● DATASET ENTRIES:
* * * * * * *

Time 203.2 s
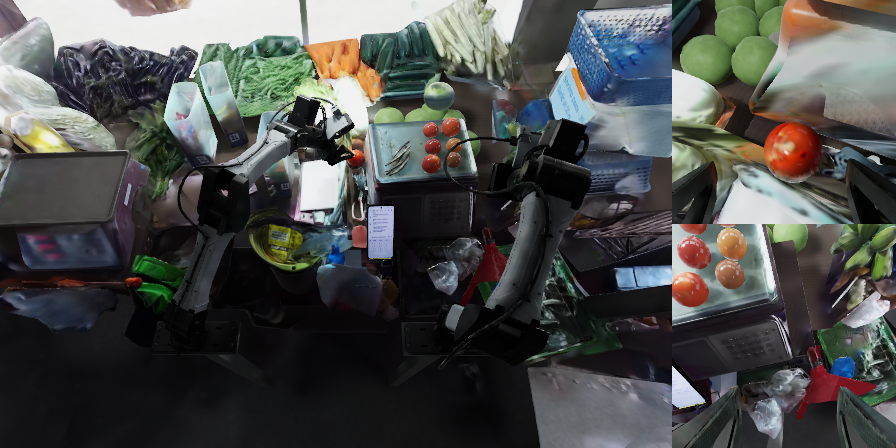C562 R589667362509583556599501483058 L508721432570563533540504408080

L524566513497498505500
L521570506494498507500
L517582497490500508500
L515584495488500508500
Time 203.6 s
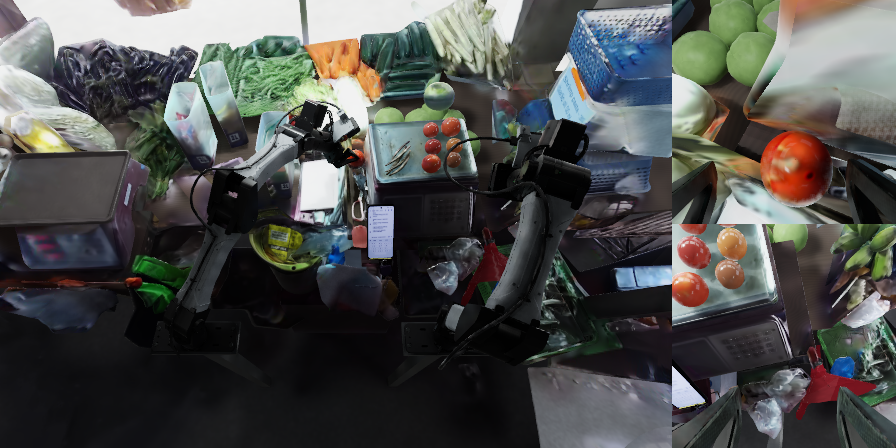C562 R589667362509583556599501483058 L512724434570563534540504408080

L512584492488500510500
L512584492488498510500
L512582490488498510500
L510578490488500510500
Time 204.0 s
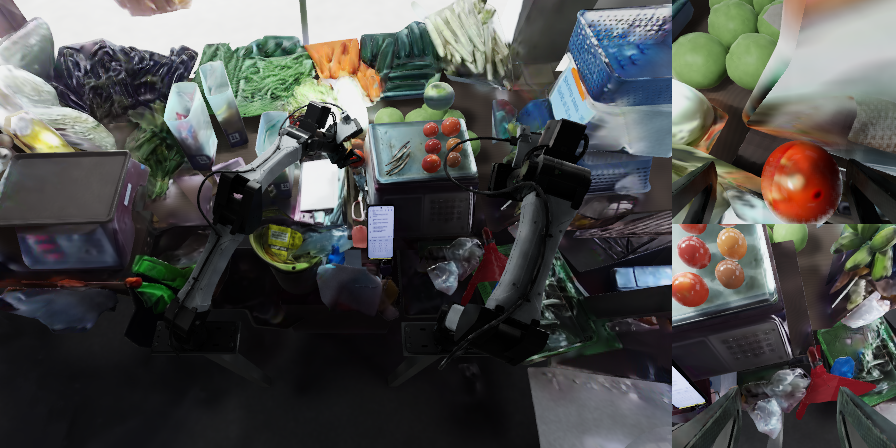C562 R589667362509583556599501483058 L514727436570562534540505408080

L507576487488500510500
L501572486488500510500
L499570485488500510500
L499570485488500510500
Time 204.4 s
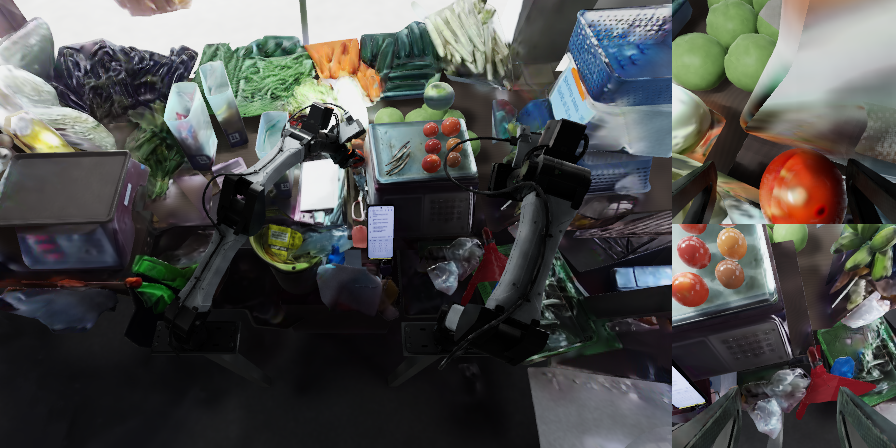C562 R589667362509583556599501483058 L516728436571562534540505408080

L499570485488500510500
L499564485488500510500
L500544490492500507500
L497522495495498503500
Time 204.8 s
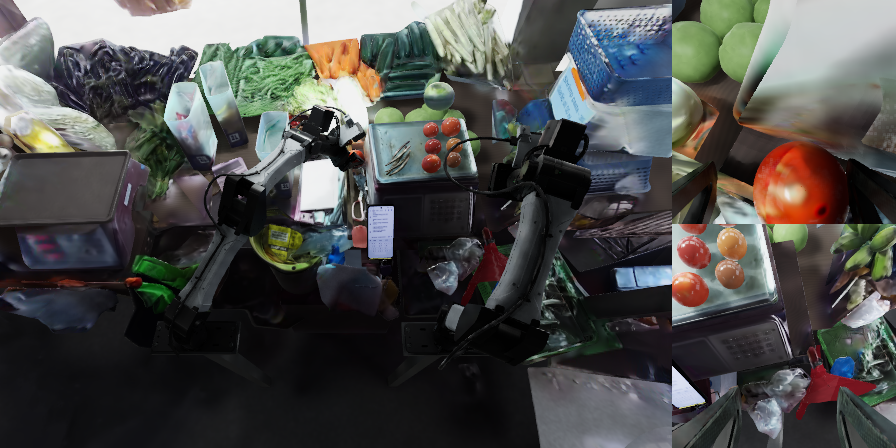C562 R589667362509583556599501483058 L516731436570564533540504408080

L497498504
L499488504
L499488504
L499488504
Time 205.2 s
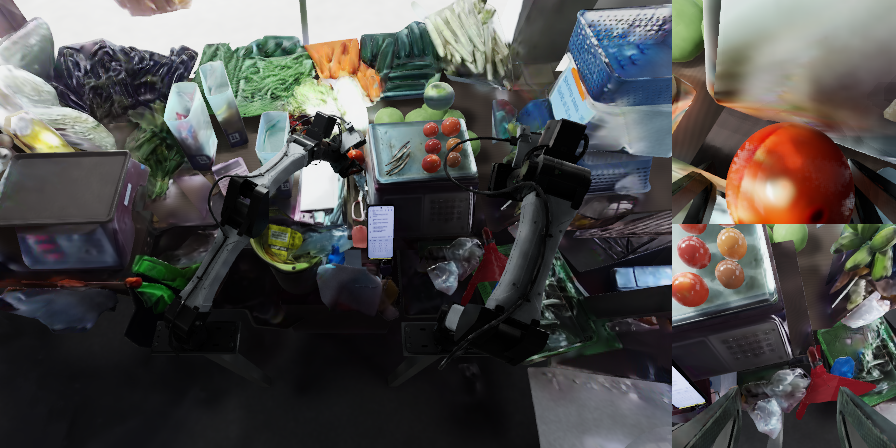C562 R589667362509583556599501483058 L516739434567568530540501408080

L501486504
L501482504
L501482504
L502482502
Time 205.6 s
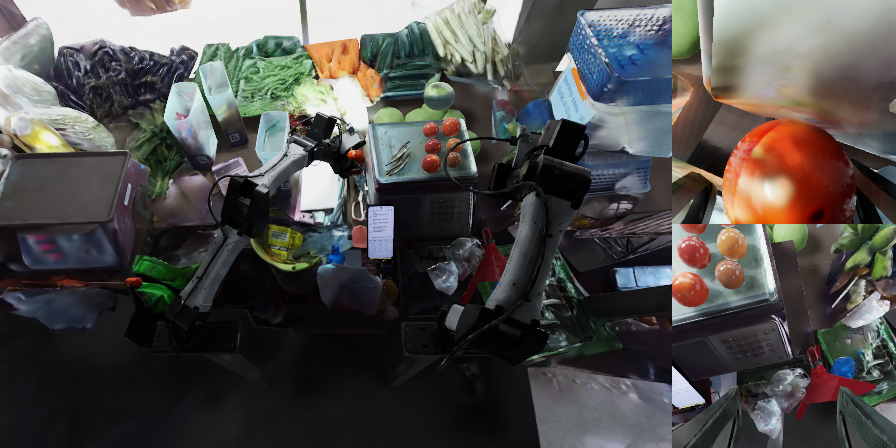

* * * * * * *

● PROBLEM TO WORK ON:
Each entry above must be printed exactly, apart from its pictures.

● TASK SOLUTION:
Time 203.2 s
C562 R589667362509583556599501483058 L508721432570563533540504408080

L524566513497498505500
L521570506494498507500
L517582497490500508500
L515584495488500508500
Time 203.6 s
C562 R589667362509583556599501483058 L512724434570563534540504408080

L512584492488500510500
L512584492488498510500
L512582490488498510500
L510578490488500510500
Time 204.0 s
C562 R589667362509583556599501483058 L514727436570562534540505408080

L507576487488500510500
L501572486488500510500
L499570485488500510500
L499570485488500510500
Time 204.4 s
C562 R589667362509583556599501483058 L516728436571562534540505408080

L499570485488500510500
L499564485488500510500
L500544490492500507500
L497522495495498503500
Time 204.8 s
C562 R589667362509583556599501483058 L516731436570564533540504408080

L497498504
L499488504
L499488504
L499488504
Time 205.2 s
C562 R589667362509583556599501483058 L516739434567568530540501408080

L501486504
L501482504
L501482504
L502482502
Time 205.6 s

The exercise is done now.